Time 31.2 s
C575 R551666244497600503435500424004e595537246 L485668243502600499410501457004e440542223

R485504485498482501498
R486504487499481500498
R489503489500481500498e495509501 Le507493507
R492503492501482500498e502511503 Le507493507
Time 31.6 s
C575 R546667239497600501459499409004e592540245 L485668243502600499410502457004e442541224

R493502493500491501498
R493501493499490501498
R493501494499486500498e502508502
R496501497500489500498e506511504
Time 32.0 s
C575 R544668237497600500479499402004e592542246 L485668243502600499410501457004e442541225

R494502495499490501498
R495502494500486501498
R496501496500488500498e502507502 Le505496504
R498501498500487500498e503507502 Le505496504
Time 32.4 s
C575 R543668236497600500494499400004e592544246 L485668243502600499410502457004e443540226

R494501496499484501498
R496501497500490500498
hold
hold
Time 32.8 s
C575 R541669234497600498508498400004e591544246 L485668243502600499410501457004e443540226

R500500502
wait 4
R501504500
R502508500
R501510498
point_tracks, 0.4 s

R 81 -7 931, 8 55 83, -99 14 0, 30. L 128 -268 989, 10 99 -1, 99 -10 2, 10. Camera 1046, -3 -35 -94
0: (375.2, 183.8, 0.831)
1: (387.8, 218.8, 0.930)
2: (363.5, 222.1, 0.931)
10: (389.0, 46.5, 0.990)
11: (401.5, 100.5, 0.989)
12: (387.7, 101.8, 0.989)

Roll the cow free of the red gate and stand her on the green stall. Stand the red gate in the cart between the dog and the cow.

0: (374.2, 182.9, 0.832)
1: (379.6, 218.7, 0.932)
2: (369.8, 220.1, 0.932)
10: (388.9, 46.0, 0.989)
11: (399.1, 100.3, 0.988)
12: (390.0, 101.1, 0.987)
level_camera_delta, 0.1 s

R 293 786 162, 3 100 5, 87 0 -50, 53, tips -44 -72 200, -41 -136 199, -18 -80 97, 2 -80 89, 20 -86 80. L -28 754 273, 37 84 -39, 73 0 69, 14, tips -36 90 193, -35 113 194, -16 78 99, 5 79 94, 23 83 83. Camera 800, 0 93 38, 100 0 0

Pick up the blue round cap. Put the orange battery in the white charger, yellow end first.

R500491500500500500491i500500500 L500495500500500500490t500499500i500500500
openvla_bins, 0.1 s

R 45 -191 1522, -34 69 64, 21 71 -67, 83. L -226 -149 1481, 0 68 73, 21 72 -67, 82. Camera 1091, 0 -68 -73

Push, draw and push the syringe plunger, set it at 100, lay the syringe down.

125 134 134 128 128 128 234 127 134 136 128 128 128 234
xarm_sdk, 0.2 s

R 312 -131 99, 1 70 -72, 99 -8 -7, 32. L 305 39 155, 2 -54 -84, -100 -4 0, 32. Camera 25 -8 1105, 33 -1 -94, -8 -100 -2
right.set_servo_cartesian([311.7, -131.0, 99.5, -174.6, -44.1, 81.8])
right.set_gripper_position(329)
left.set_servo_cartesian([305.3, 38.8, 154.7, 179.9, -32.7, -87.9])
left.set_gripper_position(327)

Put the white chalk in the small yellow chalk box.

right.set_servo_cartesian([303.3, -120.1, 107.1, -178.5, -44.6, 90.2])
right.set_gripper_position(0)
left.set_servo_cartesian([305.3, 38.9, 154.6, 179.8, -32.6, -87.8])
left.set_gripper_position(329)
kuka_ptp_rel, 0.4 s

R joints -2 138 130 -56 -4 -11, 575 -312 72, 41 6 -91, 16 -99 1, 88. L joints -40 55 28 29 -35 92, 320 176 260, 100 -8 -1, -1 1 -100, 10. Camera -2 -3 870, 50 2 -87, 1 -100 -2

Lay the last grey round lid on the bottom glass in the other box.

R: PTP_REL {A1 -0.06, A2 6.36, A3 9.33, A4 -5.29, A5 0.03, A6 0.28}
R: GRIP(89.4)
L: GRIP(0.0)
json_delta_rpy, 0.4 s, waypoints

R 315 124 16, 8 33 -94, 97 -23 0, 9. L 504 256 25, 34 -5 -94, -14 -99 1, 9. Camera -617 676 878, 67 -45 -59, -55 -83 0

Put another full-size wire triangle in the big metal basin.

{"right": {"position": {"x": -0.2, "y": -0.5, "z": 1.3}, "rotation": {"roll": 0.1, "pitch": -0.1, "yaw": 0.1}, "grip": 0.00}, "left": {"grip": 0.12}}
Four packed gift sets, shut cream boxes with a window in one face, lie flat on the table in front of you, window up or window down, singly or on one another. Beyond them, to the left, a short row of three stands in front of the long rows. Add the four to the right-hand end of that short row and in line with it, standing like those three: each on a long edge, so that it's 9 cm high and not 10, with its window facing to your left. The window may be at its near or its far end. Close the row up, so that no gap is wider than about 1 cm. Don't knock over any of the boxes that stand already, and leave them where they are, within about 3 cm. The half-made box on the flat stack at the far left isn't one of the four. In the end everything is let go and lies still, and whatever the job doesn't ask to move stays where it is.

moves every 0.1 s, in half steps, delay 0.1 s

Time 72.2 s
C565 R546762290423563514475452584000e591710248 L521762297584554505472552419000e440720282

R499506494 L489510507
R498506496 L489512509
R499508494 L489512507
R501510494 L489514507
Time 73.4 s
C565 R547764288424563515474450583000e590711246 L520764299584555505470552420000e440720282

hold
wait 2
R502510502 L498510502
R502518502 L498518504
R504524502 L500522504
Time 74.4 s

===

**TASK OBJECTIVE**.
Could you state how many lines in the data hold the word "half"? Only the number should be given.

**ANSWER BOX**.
2